ポイント3|ABテストは「指標を分けて」評価する
開封率・クリック率・転換率は、それぞれ別々の要素で決まります。「クリック率が下がった」という事実だけで失敗と判断せず、「開封率は上がっているか」「最終的な売上はどう変化したか」まで含めて総合的に評価することが重要です。1つの指標だけを追うと、本当に良い施策を見逃すリスクがあります。
LINE配信改善でやりがちな失敗パターン
最後に、LINE配信改善に取り組む際に陥りやすい失敗パターンも紹介します。
失敗1|1回の配信結果だけで判断する
LINE配信は、配信日のイベント有無や曜日、時間帯によって結果が大きくブレます。1回の配信結果だけで「この構成は効果がない」と判断せず、最低3〜5回は同条件でテストしてから結論を出しましょう。
失敗2|開封率だけで一喜一憂する
開封率が高くても、購入につながらなければ売上は伸びません。逆に、開封率が低くても、ターゲットを絞ったことで転換率が高ければトータルの売上は伸びるケースもあります。常に「最終的な売上」を判断軸に置くことが大切です。
失敗3|変更点を多くしすぎてテストにならない
配信構成・画像・テキスト・配信時間を一度に変えてしまうと、何が効果的だったかが分かりません。ABテストを行う際は、「変える要素は1つだけ」というルールを徹底することが、改善のスピードを上げるコツです。

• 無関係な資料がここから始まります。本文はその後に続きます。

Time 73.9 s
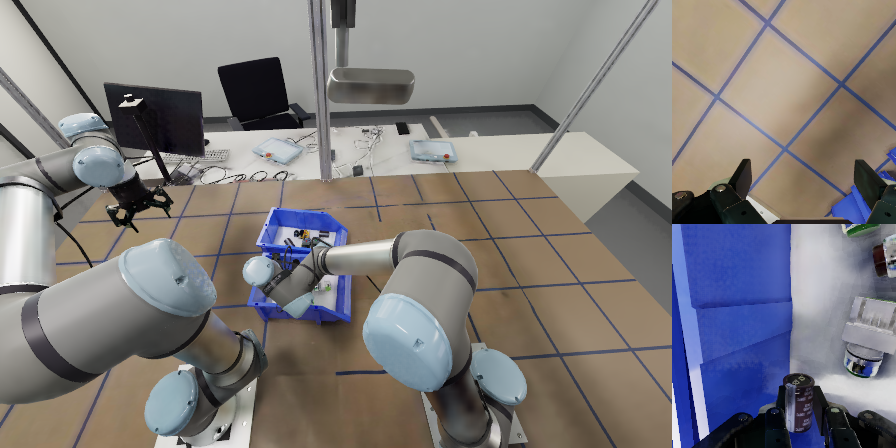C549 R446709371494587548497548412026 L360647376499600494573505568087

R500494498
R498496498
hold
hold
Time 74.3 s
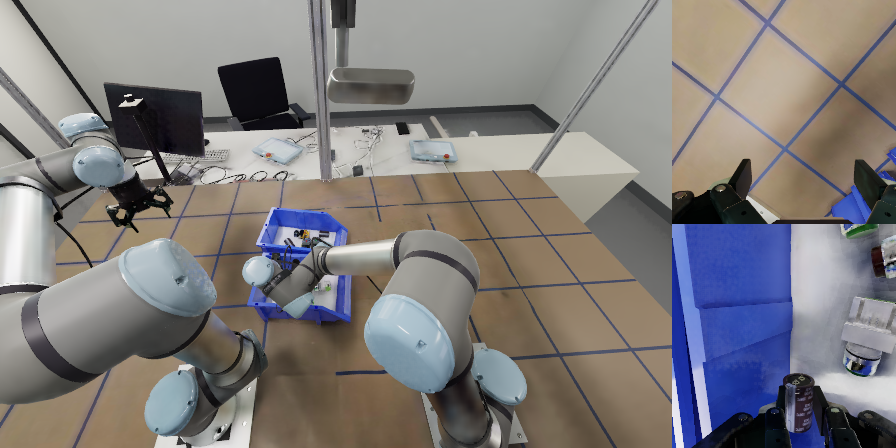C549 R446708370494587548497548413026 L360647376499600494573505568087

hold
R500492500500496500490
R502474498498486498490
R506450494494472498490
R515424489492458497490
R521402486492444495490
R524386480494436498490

まとめ|楽天市場のLINE配信は「構成」次第で大きく変わる
今回ご紹介した事例のポイントを、改めて整理します。
- LINE配信の成果は、配信内容よりも「構成(どう見せるか)」が左右する
- プロダクト訴求型からイメージ訴求型へ変更したことで、開封率は約2.3倍、売上は約2.6倍に向上
- 商品特徴を詳しく書くより、絞った訴求のほうがクリック率は高い傾向
- 転換率は配信タイミング(マラソン期間か否か)の影響が極めて大きい
- 改善はABテストで段階的に進め、複数指標を総合的に評価することが重要
LINE配信は、店舗とお客様を直接つなぐ重要なチャネルです。一度配信構成のフォーマットができてしまうと変えづらいものですが、思い切って構成を見直すことで、成果が大きく変わる可能性があります。
ぜひ、自社の配信内容を「構成」の視点から見直してみてください。